Kunal Parker, “Immigrants and Other Foreigners” | National Humanities Center

Public Events

Kunal Parker, “Immigrants and Other Foreigners”

November 6, 2014

Thursday, November 6, 2014 at 6:00 pm at the National Humanities Center

As the United States confronts a surge of unaccompanied minors at its southern border, the political activity of undocumented immigrants within its borders, and unprecedented levels of deportation, the country faces—yet again—a series of familiar questions. How many immigrants should we admit? What do we owe to immigrants? How should we treat them after they have arrived? In grappling with such questions, however, we do not often examine the long history of immigration and citizenship law.

In this lecture, legal historian Kunal Parker ranges over four centuries of immigration and citizenship law and canvass the histories of immigrants, Native Americans, African Americans, Asian Americans, Latinos, women, and the poor, exploring the American legal tradition of not only excluding and removing those from other countries, but also of rendering foreign their own populations.

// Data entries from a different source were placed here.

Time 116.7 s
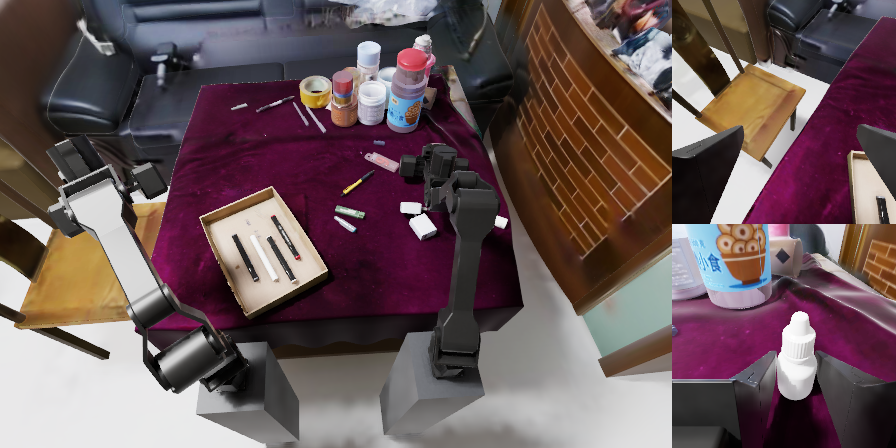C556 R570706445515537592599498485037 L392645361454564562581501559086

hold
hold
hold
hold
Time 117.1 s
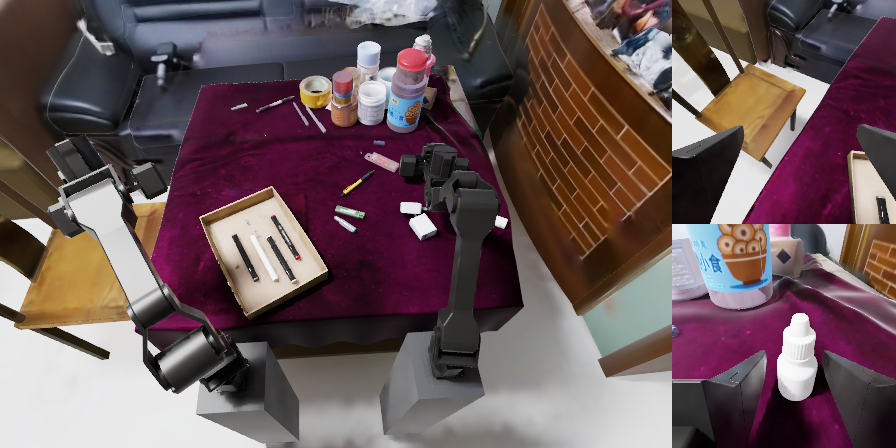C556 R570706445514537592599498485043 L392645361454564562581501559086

Immigration; Citizenship; Public Policy; Legal History; American History;
Kunal Parker, University of Miami
Kunal Parker is professor of law and Dean’s Distinguished Scholar at the University of Miami School of Law. Trained in law at Harvard University and history at Princeton University, his work as a scholar has focused on the history of American legal thought, the history of American immigration and citizenship law, and the philosophy of history. His first book, Common Law, History, and Democracy in America, 1790–1900: Legal Thought Before Modernism, appeared in 2011. As the 2014–15 Ruth W. and A. Morris Williams Fellow at the Center, he worked on a book on the history of U.S. immigration and citizenship law from the colonial period to the end of the twentieth century.